Les Colombaioni
Notice
Les Colombaioni présentent leur duo sur des tréteaux au Festival d'Avignon. Ils sont tour à tour interviewés et s'expriment sur le processus de création des sketches et sur leur relation au public.
Éclairage
Alberto Vitali et Carlo Colombaioni compose le duo Les Colombaioni. Bien que cette compagnie soit italienne, au-delà du symptôme d'une époque et d'un intérêt évident de comédiens pour le genre clownesque, les Colombaioni se sont affirmés avec force sur la scène française et ont participé à l'émergence et à la structuration des comédies clownesques.

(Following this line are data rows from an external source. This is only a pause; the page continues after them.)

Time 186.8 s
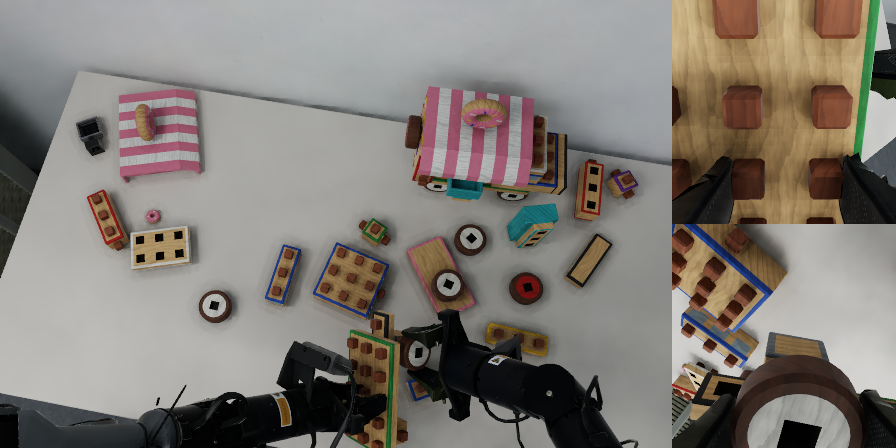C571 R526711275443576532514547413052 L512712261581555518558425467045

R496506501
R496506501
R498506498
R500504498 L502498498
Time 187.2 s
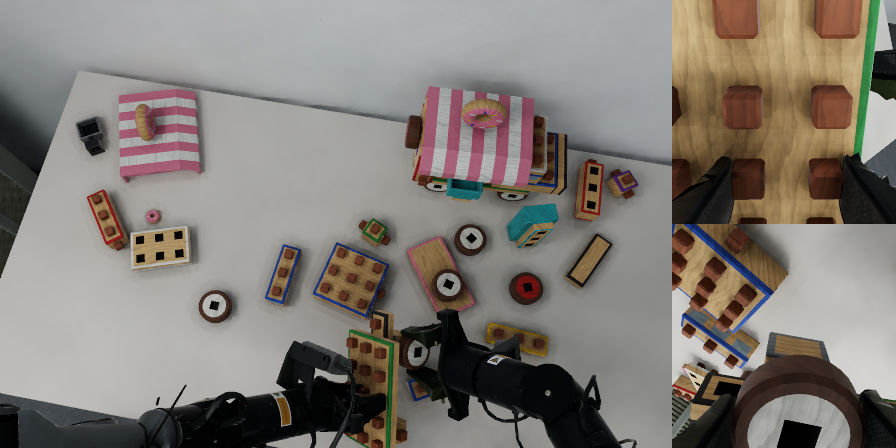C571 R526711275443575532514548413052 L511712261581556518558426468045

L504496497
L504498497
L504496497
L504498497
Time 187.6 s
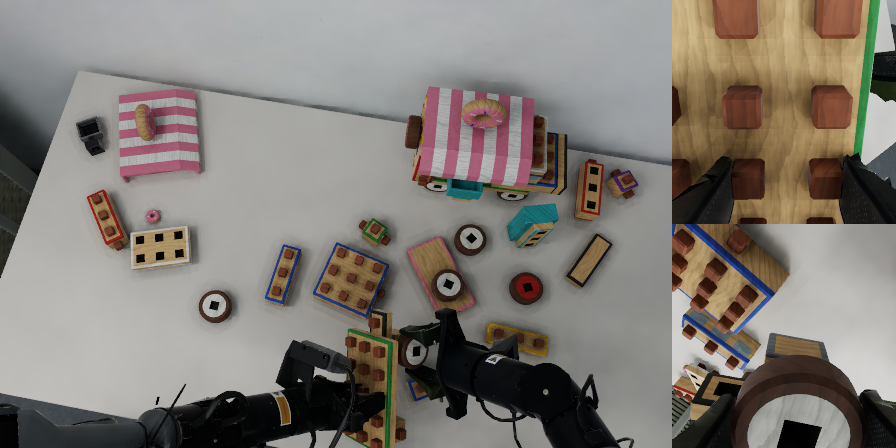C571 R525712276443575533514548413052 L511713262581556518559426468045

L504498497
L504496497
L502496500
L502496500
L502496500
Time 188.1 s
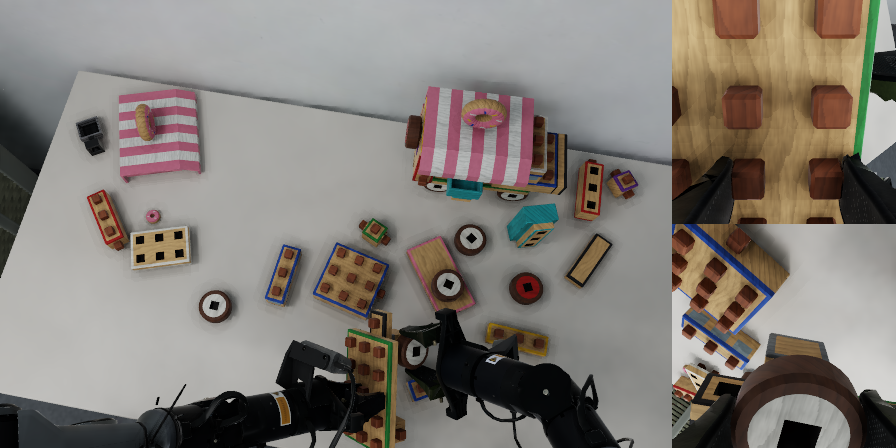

C'est dans les années 1970 qu'ils se distinguent sur les scènes parisiennes. Leur impact auprès du public est tel qu'on ne vient pas simplement voir des clowns, mais Les Colombaioni. Leur travail les conduit au-delà de la présentation du répertoire classique à réinvestir le clown non pour ce qu'il est en soi mais essentiellement pour les situations dans lesquelles il se retrouve ou qu'il est amené à provoquer. Ainsi, déclarent-ils que « c'est la situation qui est comique pas le maquillage » [1], qu'ils ont progressivement délaissé. Dimitri dit : « Les Colombaioni ont abandonné le cirque. Ils ont le culot de ne pas se grimer mais, après une minute avec eux, sur scène, vous pensez : ça n'est pas des excentriques, pas des burlesques, pas des comédiens qui jouent les clowns, mais de véritables clowns » [2].
La trivialité des propos ou des gestes, qui peut être acceptable voire indispensable dans la piste, peut vite devenir inadéquat au jeu sur scène, et rester sans portée, ou ne pas atteindre le but recherché. L'actualisation ou le détournement d'entrées s'imposent. Par exemple, Petite abeille donne moi du miel, fréquemment jouée, dans laquelle un personnage entre en piste la bouche pleine d'eau et la recrache à la figure de l'auguste, est considérée démodée par Les Colombaioni. Ils la reprennent et introduisent de nouveaux protagonistes, le Roi et Hamlet. Le final traditionnel entre le clown et l'auguste, est transposé dans un duel qui oppose Hamlet et le frère d'Ophélie. Ainsi, Laërte se présente-t-il devant Hamlet la bouche pleine d'eau, mais quel n'est pas son étonnement (ses petits yeux, à moitié masqués par ses joues grossies par le liquide, deviennent deux billes rondes et brillantes) de constater que Hamlet a également les pommettes rebondies. Il s'ensuit un réel duel de mimiques et d'attitudes gestuelles accompagné de projections savamment dosées d'une multitude de jets d'eau qui cherchent à faire mouche - plus en déclenchant le rire du public qu'en atteignant l'adversaire. C'est en appuyant sur son ventre que le vaincu provoque le bouquet final.
Le public applaudit, bien sûr, la performance technique, mais il apprécie également le jeu d'acteur et la qualité de l'échange juste dans le rythme et les intentions conflictuelles. La référence aux humeurs (ces substances fluides qui émanent du corps) inscrite dans un contexte savant, la pièce de William Shakespeare, crée une juxtaposition qui provoque une distance parodique tout à la fois de la situation et du genre. Adrian appréciant leur reprise du répertoire, précise : « Dans le cas présent, les sources clownesques sont si pures que, nullement polluées par ce traitement, elles réussissent à garder leur poésie intrinsèque sans avoir recours à une féérie accessoire et à travers des actualisations qui paraissent dérisoires aux circophiles » [3].
Alberto est décédé le 8 octobre 2006 et Carlo, le 15 mai 2008.
[1] Intervention dans le film Clowns et Auguste, proposé et écrit par Denis Granais, co-réalisé par Hervé Masquelier, production La Cinquième-17 juin Production, décembre 1999.
[2] Dimitri, « Le plus nu des artistes », dans Jacques Fabri et André Sallée, Clowns et Farceurs, Paris, Bordas, 1982, p. 36.
[3] Adrian, « Repères et références », dans Jacques Fabri et André Sallée, Clowns et Farceurs, Op. Cit., p. 182.